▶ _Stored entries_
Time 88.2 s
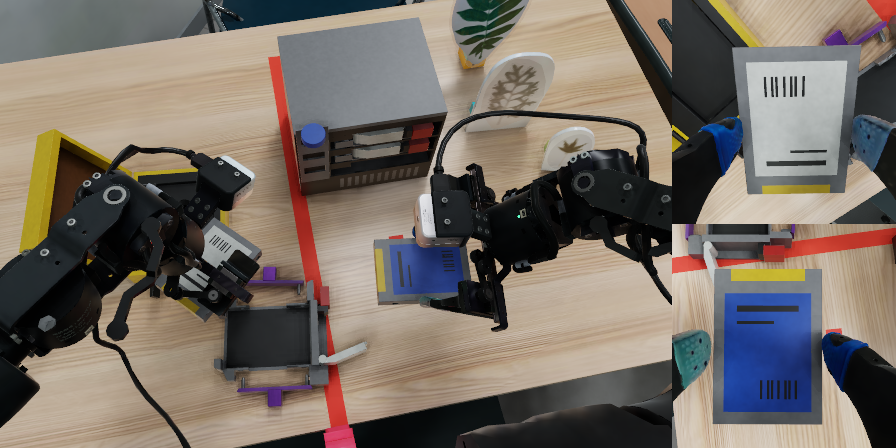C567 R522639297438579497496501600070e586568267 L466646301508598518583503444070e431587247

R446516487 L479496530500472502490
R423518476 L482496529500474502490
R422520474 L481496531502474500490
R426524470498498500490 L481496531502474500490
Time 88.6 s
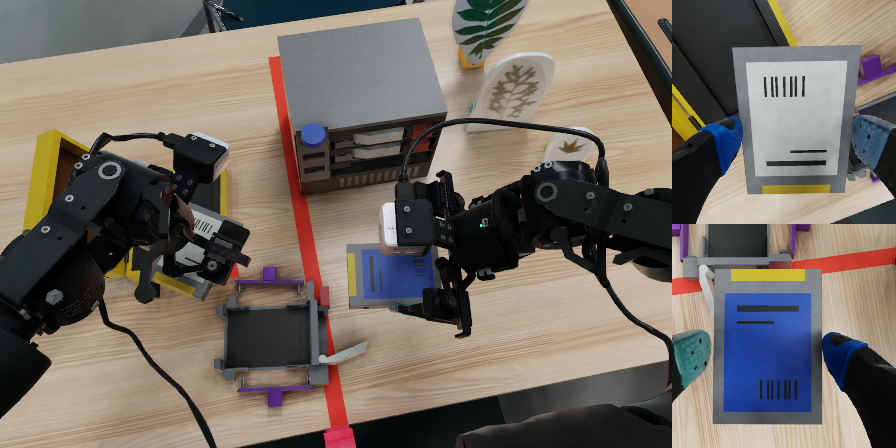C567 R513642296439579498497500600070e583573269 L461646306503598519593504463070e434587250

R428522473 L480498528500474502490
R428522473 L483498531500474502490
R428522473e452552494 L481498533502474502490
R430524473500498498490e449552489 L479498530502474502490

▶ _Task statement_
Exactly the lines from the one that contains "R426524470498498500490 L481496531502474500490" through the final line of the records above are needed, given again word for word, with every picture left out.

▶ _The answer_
R426524470498498500490 L481496531502474500490
Time 88.6 s
C567 R513642296439579498497500600070e583573269 L461646306503598519593504463070e434587250

R428522473 L480498528500474502490
R428522473 L483498531500474502490
R428522473e452552494 L481498533502474502490
R430524473500498498490e449552489 L479498530502474502490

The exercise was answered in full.